Because I just wanted to see a lot of requests and no sad disconnections, I eventually went with:
wrk --connections 1000 --threads 8 --timeout 55s --duration 120s https://us-central1-testing-cloud-function-237501.cloudfunctions.net/hello
which resulted in:
Running 2m test @ https://us-central1-testing-cloud-function-237501.cloudfunctions.net/hello
8 threads and 1000 connections
Thread Stats Avg Stdev Max +/- Stdev
Latency 265.72ms 301.77ms 6.30s 90.93%
Req/Sec 595.25 124.74 1.25k 71.57%
564009 requests in 2.00m, 162.44MB read
Requests/sec: 4696.14
Transfer/sec: 1.35MB
It seems to have scaled up to handle half a million requests with no non-200 response and no timeout issues (given a one-minute timeout).
I'd be interested in seeing how different platforms and different languages compare, but, regardless, it was super easy to set up, and I got to see some fun graphs out of it:
Cleaning Up
Also included in the Makefile
is a delete
task.

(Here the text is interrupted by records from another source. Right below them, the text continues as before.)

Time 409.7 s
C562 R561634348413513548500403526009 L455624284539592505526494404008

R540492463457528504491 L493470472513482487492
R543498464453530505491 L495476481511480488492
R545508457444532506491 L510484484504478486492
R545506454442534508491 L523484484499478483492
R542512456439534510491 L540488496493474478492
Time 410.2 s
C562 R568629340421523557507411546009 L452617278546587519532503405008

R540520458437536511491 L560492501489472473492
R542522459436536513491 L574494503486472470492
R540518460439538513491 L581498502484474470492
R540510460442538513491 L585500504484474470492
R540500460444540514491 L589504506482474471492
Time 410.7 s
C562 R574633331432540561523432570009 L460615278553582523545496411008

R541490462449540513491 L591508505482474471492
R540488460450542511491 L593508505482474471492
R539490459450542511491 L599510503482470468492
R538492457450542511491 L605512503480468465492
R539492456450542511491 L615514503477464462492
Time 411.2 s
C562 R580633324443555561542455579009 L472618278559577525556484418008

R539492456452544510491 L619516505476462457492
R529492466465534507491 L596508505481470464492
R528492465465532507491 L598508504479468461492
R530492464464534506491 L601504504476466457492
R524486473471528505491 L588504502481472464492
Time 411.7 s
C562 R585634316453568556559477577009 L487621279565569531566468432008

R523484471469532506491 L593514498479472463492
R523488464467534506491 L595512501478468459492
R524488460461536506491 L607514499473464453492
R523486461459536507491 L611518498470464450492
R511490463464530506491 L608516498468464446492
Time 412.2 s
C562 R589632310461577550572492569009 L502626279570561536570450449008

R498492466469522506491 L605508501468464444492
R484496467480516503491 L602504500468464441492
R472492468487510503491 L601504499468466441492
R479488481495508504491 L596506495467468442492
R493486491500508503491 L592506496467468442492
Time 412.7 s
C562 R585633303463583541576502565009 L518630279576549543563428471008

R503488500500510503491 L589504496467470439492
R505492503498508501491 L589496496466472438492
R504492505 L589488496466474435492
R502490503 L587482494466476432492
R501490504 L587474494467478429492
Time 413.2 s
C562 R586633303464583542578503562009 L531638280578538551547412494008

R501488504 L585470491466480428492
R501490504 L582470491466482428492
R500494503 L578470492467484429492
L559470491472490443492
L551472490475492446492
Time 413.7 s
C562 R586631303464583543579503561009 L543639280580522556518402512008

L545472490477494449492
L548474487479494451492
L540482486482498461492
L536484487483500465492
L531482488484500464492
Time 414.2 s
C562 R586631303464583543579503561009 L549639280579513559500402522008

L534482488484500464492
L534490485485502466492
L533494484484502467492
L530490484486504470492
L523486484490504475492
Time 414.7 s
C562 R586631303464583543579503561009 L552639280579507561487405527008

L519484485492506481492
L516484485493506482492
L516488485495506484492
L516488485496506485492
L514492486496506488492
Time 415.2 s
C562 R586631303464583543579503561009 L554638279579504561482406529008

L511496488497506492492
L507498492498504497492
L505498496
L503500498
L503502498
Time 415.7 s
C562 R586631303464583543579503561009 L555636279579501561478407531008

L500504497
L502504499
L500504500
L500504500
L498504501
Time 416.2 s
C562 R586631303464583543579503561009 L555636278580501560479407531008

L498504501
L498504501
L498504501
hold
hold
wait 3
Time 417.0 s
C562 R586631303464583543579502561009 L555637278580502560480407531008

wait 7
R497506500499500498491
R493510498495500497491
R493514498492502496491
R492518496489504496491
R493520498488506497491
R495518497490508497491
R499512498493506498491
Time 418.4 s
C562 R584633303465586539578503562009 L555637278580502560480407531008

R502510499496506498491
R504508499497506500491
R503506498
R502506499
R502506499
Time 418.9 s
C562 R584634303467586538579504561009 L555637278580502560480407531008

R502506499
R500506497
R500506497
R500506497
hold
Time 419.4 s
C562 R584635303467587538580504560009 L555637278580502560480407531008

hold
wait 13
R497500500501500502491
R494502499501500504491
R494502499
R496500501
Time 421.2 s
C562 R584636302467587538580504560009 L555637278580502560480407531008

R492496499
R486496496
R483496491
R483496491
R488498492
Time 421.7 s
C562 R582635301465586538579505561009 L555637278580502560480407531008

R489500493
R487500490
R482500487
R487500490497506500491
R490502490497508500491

I thought it would be good for me to run this since I have my function's URL pasted a bunch of times throughout this post 🙃.
When I tried to run make delete
initially, I ran into errors about unknown arguments:
ERROR: (gcloud.functions.delete) unrecognized arguments:
--entry-point
Hello
--runtime (did you mean '--quiet'?)
go111
--trigger-http (did you mean '--log-http'?)
To search the help text of gcloud commands, run:
gcloud help -- SEARCH_TERMS
make: *** [delete] Error 2
I updated the call to have no arguments,
gcloud functions delete hello
and it worked fine:
> make delete
gcloud functions delete hello
Resource [projects/testing-cloud-function-237501/locations/us-central1
/functions/hello] will be deleted.
Do you want to continue (Y/n)? y
Waiting for operation to finish...done.
Deleted [projects/testing-cloud-function-237501/locations/us-central1/functions/hello].
Conclusion
While this post is essentially a list of HOWTO links and some commentary, I hope it illustrates just how easy (and fun!) it can be to get set up with serverless.
If you're interested, take a look at the code on Github.
Don't like golang? Don't want to support Google's cloud? No problem! Serverless supports multiple providers which all have their various language support.
I am very excited about the serverless future and am interested in the ideas around architecting systems leveraging functions as a service. In the meantime, I'm enjoying making hundreds of thousands of "hello, world" HTTP calls with so little work.